Brown’s attorney, Glenn Roper of the Pacific Legal Foundation, said the injunction denial was not based on the merits of the case. The judge’s decision to move the case forward means the fishermen can start gathering evidence to make their case that the state has no power to ban fishing equipment that is expressly authorized by the National Marine Fisheries Service.

“When the federal government sets up a permitting program, the state then can’t come in and forbid the very action the government has authorized,” Roper said in a phone interview Wednesday.

In 2016, the Obama administration proposed a rule that would have required the California Drift Gillnet Fishery to shut down for two years if large whales or sea turtles were harmed by nets. The Trump administration withdrew that proposal in 2017 and launched a new program that issues permits allowing fishermen to catch swordfish with gillnets.

In his ruling Tuesday, Nunley found the fishermen adequately alleged that the state law harms them economically because “they cannot lawfully obtain a state drift gill net permit and buyers will not purchase swordfish that is caught by drift gill net without a state permit.”

Roper said his client’s livelihood is on the line with this lawsuit.

“This is their life — this commercial fishing,” Roper said. “They’ve got federal permits and they’re ready to move forward to provide for their families. It’s just the state of California’s prohibition that’s standing in the way.”

Roper added that the federal gillnet permitting program has built-in protections — such as seasonal restrictions and the required use of sonic “pingers” to minimize the chance that threatened species will get entangled in mesh.

“It’s authorized under very particular circumstances in a way that provides a lot of protection for endangered species so that the possibility of bycatch of those species is very minimal,” Roper said.

In 2017, conservation groups criticized the Trump administration’s decision to start issuing permits to allow gillnet fishing on the West Coast.

Cassie Burdyshaw of the Turtle Island Restoration Network denounced it as an irresponsible move that put the wellbeing of the ocean's ecosystem at risk.

“Drift gillnets are walls of death that need to be phased out, not shielded from reasonable state regulations,” Burdyshaw said in a 2017 statement.

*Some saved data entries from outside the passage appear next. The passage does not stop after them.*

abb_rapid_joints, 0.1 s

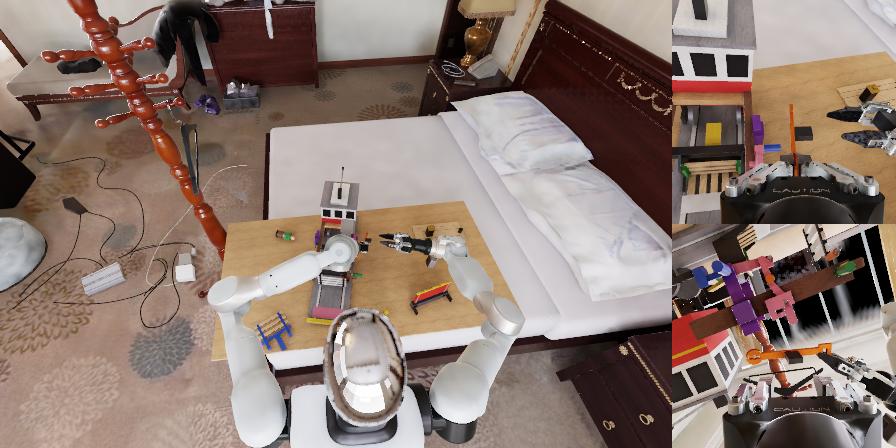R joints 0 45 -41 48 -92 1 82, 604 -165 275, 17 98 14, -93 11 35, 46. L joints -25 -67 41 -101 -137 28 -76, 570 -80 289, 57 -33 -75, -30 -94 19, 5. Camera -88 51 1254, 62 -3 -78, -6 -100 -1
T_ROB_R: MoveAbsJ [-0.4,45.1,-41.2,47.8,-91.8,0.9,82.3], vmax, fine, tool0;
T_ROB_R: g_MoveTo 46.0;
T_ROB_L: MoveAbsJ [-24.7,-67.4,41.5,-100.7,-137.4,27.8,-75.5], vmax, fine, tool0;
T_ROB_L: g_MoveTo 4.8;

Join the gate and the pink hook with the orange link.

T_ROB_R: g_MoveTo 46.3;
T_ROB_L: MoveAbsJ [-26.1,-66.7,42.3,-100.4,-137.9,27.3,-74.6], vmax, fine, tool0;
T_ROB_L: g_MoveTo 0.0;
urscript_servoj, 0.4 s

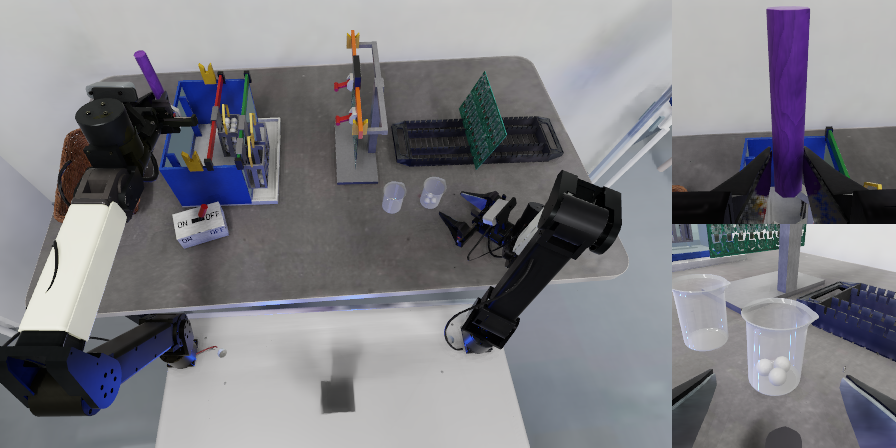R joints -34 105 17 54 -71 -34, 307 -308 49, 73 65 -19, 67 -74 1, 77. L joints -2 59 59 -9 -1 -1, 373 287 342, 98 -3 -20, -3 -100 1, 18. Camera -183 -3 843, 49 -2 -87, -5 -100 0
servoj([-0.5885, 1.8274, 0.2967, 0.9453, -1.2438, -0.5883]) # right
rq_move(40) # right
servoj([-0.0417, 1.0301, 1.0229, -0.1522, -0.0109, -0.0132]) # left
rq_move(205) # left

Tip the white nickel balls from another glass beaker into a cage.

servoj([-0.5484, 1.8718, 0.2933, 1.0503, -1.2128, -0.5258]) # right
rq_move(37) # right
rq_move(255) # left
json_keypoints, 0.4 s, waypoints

The California Attorney General’s Office and state Department of Fish and Wildlife did not immediately return requests for comment Wednesday.

Follow @NicholasIovino
Categories / Environment, Government, Law

Subscribe to Closing Arguments

Sign up for new weekly newsletter Closing Arguments to get the latest about ongoing trials, major litigation and hot cases and rulings in courthouses around the U.S. and the world.

Loading...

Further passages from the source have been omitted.